O subsídio varia consoante o período de desconto anterior ao pedido do subsídio e da idade do trabalhador.
Exemplo: um trabalhador 50 anos, que em 31.02.2012 ainda não tivesse o
prazo de garantia, e com 15-24 meses de descontos para a SS anteriores, o
subsídio tem duração de 270 dias.

O montante diário do subsídio de desemprego é 65% da remuneração de referência (RR), calculado na base de 30 dias por mês, sem prejuízo da aplicação do limite mínimo ou máximo previsto na lei.

16. Existem limites máximos ao montante do subsídio de desemprego?
Sim. O valor mensal do subsídio de desemprego não pode ser superior a duas vezes e meia o valor do IAS (Indexante do Apoio Social) (1.097,03€), não podendo ultrapassar 75% do valor líquido da remuneração de referência que serviu de base de cálculo ao subsídio.

17. E mínimos?
Também. O valor do subsídio de desemprego não pode ser inferior ao IAS (438,81€). Porém, nos casos em que 75% do valor líquido da remuneração de referência seja inferior ao valor do IAS, o valor do subsídio de desemprego é igual ao menor dos seguintes valores: IAS ou valor líquido da remuneração de referência.

18. Como se calcula o valor do subsídio?
1. Somam-se todas as remunerações declaradas à Segurança Social nos primeiros 12 meses dos últimos 14 meses anteriores ao mês em que ficou desempregado. Por  exemplo, se ficou desempregado a 7 de janeiro de 2018, somará as remunerações de 1 de novembro de 2016 a 31 outubro de 2017.
2. Ao valor anterior soma-se o valor dos subsídios de férias e de Natal declarados e devidos durante estes 12 meses (no máximo, um subsídio de férias e um subsídio de Natal).
3. Divide-se o total da soma por 12 (R/12). Este valor é a remuneração de referência ilíquida.
4. Multiplica-se o valor obtido por 0,65 e obtém-se o montante mensal do subsídio de desemprego.
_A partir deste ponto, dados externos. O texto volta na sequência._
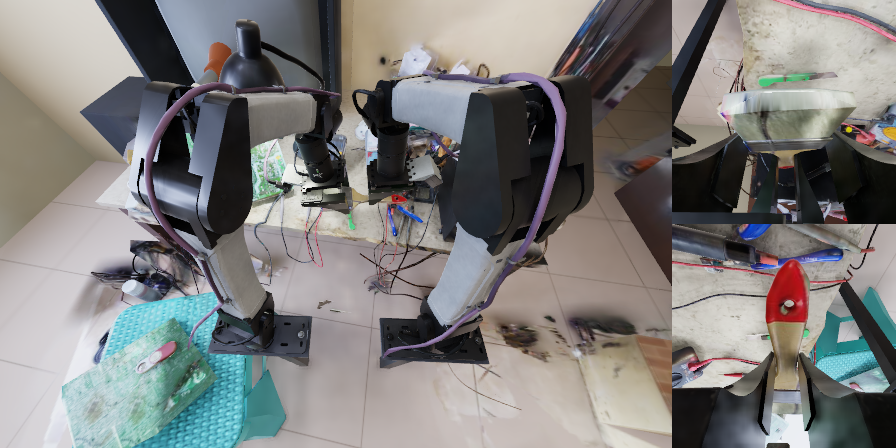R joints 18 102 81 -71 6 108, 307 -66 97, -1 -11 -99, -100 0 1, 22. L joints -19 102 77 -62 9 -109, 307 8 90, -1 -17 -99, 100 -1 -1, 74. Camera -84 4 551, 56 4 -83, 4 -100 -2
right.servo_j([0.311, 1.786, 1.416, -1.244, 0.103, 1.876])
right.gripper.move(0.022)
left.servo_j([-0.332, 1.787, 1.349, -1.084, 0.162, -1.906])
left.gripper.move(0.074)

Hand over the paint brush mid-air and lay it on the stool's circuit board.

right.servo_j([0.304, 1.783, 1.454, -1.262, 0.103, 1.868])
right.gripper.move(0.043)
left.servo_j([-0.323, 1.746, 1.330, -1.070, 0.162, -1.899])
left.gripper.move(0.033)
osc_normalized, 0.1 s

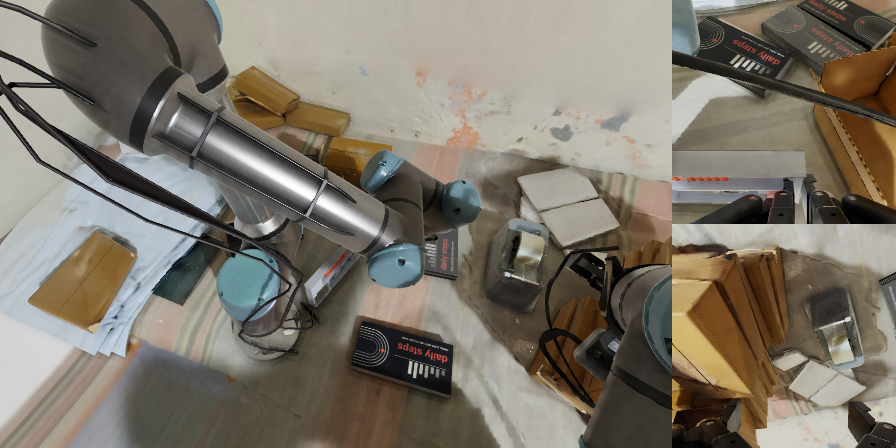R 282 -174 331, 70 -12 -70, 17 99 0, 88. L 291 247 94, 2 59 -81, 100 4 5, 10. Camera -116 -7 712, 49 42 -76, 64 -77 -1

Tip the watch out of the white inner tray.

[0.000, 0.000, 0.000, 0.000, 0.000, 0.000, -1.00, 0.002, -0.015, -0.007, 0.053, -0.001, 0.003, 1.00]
19. Que documentos devo apresentar no caso de pedido da extinção do posto de trabalho?

Formulários da SS e declaração da entidade empregadora que comprova o desemprego e indica a data da última remuneração (RP5044-DGSS).
Neste caso, para o pedido do subsídio, para além dos formulários próprios da SS e outros documentos, o trabalhador deve apresentar a comunicação escrita do empregador da necessidade de extinção do posto de trabalho.
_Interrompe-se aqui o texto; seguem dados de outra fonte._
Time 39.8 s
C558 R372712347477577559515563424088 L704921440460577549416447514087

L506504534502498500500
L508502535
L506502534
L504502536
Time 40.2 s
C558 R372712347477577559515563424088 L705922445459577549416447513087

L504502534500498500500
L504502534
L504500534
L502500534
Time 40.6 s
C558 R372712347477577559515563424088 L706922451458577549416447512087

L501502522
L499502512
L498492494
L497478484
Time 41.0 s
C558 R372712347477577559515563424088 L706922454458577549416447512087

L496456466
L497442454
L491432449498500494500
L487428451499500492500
20. Os valores/indemnização e compensações recebidos estão sujeitos a IRS ou descontos para a Segurança Social?
A tributação em sede de IRS e descontos para a SS relativamente aos créditos já vencidos que o trabalhador teria direito a receber em sede do contrato de trabalho é igual.
Nos créditos a receber em sede de compensação por extinção do posto de trabalho, a regra é a seguinte: fica excluído de tributação o valor correspondente a uma vez e meia o valor médio das remunerações regulares com carácter de retribuição sujeitas a imposto, auferidas nos últimos 12 meses, multiplicado pelo número de anos ou fração de antiguidade ou de exercício de funções na empresa.